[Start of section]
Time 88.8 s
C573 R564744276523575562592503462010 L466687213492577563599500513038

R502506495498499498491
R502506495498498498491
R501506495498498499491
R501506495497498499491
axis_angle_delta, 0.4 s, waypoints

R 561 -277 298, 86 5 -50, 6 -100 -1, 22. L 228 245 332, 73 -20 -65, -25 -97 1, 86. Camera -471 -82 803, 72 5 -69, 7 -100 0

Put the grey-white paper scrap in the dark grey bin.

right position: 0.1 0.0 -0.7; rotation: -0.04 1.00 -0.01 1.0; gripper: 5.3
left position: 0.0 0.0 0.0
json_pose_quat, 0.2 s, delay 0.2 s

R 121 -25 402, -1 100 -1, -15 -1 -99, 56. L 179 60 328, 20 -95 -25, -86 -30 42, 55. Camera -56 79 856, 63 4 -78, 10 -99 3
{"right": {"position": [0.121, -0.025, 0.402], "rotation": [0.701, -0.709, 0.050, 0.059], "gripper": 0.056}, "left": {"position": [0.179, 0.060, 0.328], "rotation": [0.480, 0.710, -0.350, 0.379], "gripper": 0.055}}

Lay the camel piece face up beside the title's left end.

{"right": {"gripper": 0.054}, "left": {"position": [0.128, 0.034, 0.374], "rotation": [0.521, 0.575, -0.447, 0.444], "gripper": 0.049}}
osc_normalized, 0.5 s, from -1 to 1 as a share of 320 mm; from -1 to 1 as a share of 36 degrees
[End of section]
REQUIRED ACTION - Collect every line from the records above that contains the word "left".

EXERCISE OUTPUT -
left position: 0.0 0.0 0.0
{"right": {"position": [0.121, -0.025, 0.402], "rotation": [0.701, -0.709, 0.050, 0.059], "gripper": 0.056}, "left": {"position": [0.179, 0.060, 0.328], "rotation": [0.480, 0.710, -0.350, 0.379], "gripper": 0.055}}
Lay the camel piece face up beside the title's left end.
{"right": {"gripper": 0.054}, "left": {"position": [0.128, 0.034, 0.374], "rotation": [0.521, 0.575, -0.447, 0.444], "gripper": 0.049}}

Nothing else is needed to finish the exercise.